Example 2: A team of psychologists is interested in whether male college students' hair color (1: black, 2: blond, or 3: brunette) influences their social extroversion. The students are given a measure of social extroversion with a range from 0 (low) to 10 (high). Based on a meta analysis of research projects addressing the same research question, the means in the three groups are specified as 7.33, 6.13, and 5.00, and the standard deviations are 2.330, 2.875, and 2.059, respectively. The sampling variance which is denoted as 'var' in the following code is the squared of standard deviation. The effect size is $f=\frac{{\sigma }_m}{\sigma }=0.39$. The researchers want to replicate the result emerging of the existing body of evidence, that is, is it H₁: μ₁ > μ₂ > μ₃ or H_c: not H₁. They want to obtain decisive evidence BF_thresh = 10 with a high probability η = 0.90. The researchers use the following call to SSDANOVA:

library(SSDbain)

SSDANOVA(hyp1="mu1>mu2>mu3," hyp2="Hc," type=''unequal
     ,'' f1=c(7.33,6.13,5.00),

f2=c(5.00,7.33,6.13), var=c(2.330^2,2.875^2,2.059^2),
     BFthresh=10, eta=0.9,

T = 10000, seed=10)

The results are as follows:

using N = 38 and b = 0.017

P(BF1c>3|H1)=0.903

P(BFc1>3|Hc)=0.988

Therefore the researchers should obtain 38 males for each hair color.

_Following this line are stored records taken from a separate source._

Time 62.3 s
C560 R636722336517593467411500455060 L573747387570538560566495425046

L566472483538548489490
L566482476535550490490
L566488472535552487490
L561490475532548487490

Example 3: A team of economists would like to conduct a study to compare the average salary of three age groups in the US. The typical salary distribution in an age group population usually shows positive skewness. Three age groups that include 25-34, 35-44, and 45-54 years old are considered, and the mean salaries for these three groups are denoted as μ₁, μ₂, and μ₃, respectively. Based on prior research, experts' opinion or a pilot study, they assume the effect size is f = 0.25, the variances are 1.5, 0.75, and 0.75, the skewnesses are 2, 2.5, and 1.75, and the kurtosis is 6, 10, and 6, respectively. The researchers are only interested in a decision for or against one of the two hypotheses involved. Therefore they use BF_thresh = 1 and use η = 0.90 to have a high probability that the observed Bayes factor correctly identifies the best hypothesis. Two hypotheses are involved: H₁:μ₂ > μ₃ > μ₁ and H₂:μ₃ > μ₂ > μ₁. The following call is used:

library(SSDbain)

SSDANOVA_robust(hyp1="mu2>mu3>mu1," hyp2="mu3>mu2>mu1,
     " f1=0.25,f2=0.25,skews=

c(2,2.5,1.75),kurts=c(6,10,6),var=c(1.5,0.75,0.75),
     BFthresh=1,eta=0.9,

T = 10000, seed=10)

using N = 50 and b = 0.013

P(BF23>1|H2)=0.976

P(BF32>1|H3)=0.904

The results show that if the researchers survey 50 persons per group, they have a probability that the Bayes factor is larger than 1 of 0.976 if H₁ is true or get a probability that the Bayes factor is larger than 1 of 0.904 if H₂ is true.

6. Conclusion

In this paper we introduced sample size determination for the evaluation of the classical null and alternative hypotheses and informative hypotheses (and their complement) in the one way ANOVA context, using the AAFBF as is implemented in the R package bain. Our SSD approach is implemented in the functions SSDANOVA (which covers regular ANOVA and Welch's ANOVA) and SSDANOVA_robust (which covers robust ANOVA) which are part of the R package SSDbain. Besides the one-way ANOVA, SSDbain also contains the function SSDttest (Fu et al., 2020). In the near future another function, SSDregression, will be added to evaluate (informative) hypotheses using the Bayes factor in the context of multiple regression models. We believe that the R package SSDbain is a welcome addition to the applied researcher's toolbox, and may help the researcher to get an idea about the required sample sizes while planning a research project. The novelty of this research can be concluded as follows:

1. A new sample size determination principle is proposed. Different from traditional unilateral principle, we give a principle, which can be described as the probability that the Bayes factor is larger than a threshold value is at least? when either of the hypotheses under consideration is true.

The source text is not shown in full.